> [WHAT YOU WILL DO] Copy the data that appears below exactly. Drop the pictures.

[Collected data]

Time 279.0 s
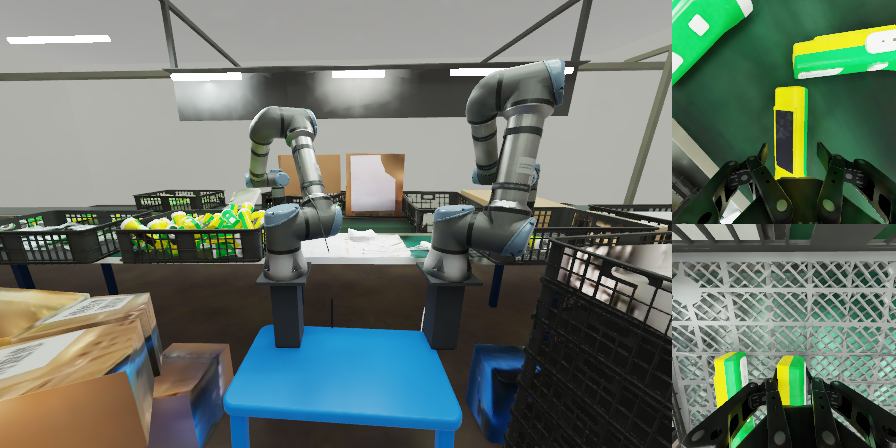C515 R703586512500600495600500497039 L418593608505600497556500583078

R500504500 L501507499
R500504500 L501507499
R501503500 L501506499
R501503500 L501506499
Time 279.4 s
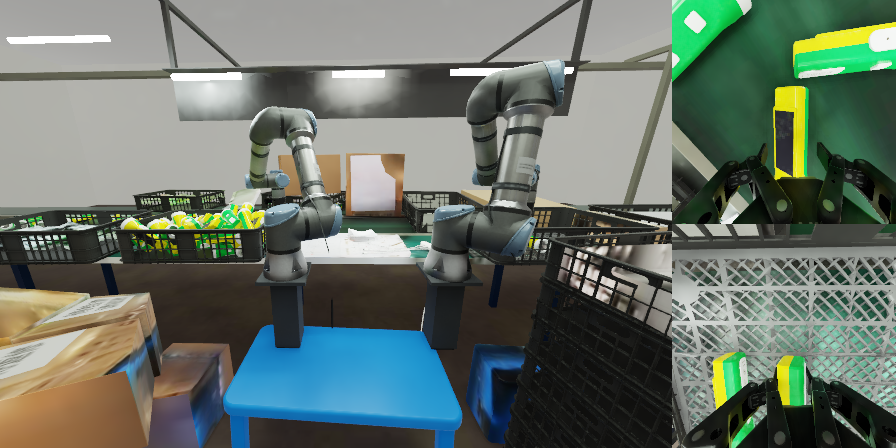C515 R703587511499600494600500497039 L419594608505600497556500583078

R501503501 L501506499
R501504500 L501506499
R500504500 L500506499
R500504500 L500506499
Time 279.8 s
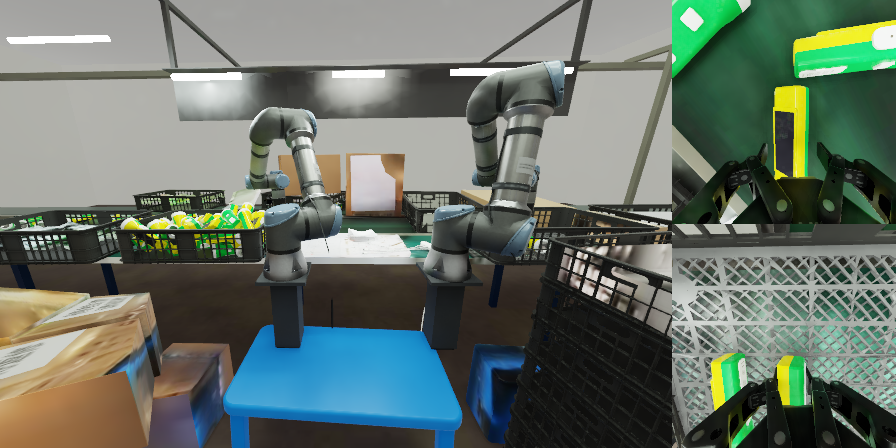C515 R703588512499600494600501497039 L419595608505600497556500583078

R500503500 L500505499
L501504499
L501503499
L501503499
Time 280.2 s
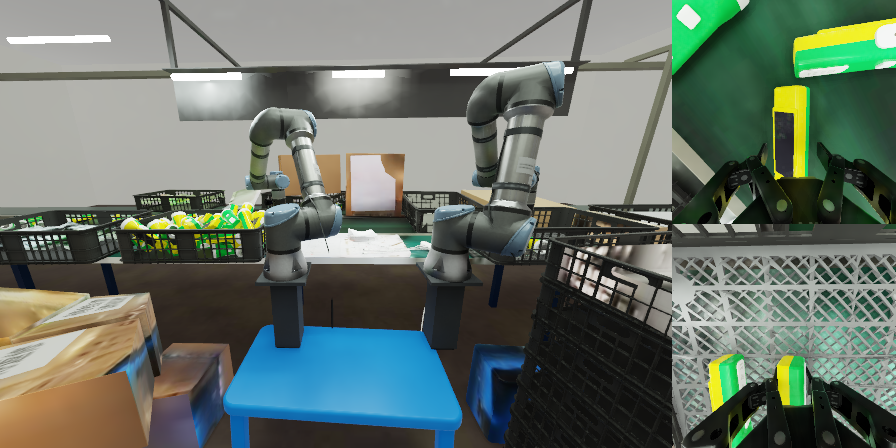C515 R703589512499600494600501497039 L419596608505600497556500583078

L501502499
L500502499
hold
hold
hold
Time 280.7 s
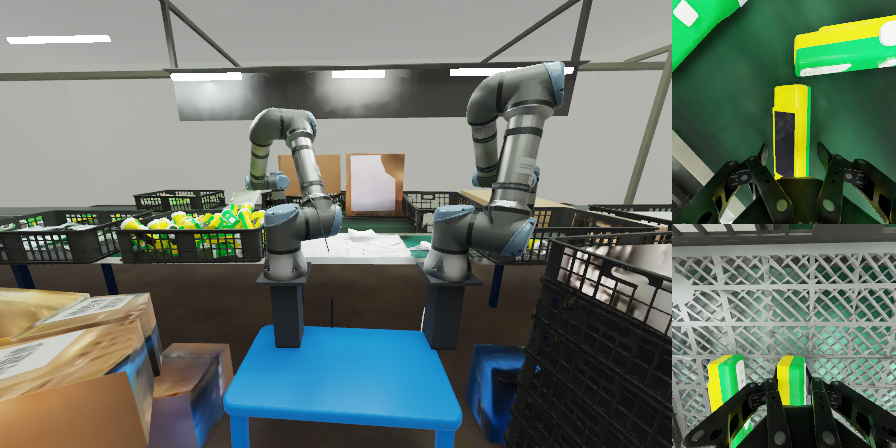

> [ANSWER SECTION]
Time 279.0 s
C515 R703586512500600495600500497039 L418593608505600497556500583078

R500504500 L501507499
R500504500 L501507499
R501503500 L501506499
R501503500 L501506499
Time 279.4 s
C515 R703587511499600494600500497039 L419594608505600497556500583078

R501503501 L501506499
R501504500 L501506499
R500504500 L500506499
R500504500 L500506499
Time 279.8 s
C515 R703588512499600494600501497039 L419595608505600497556500583078

R500503500 L500505499
L501504499
L501503499
L501503499
Time 280.2 s
C515 R703589512499600494600501497039 L419596608505600497556500583078

L501502499
L500502499
hold
hold
hold
Time 280.7 s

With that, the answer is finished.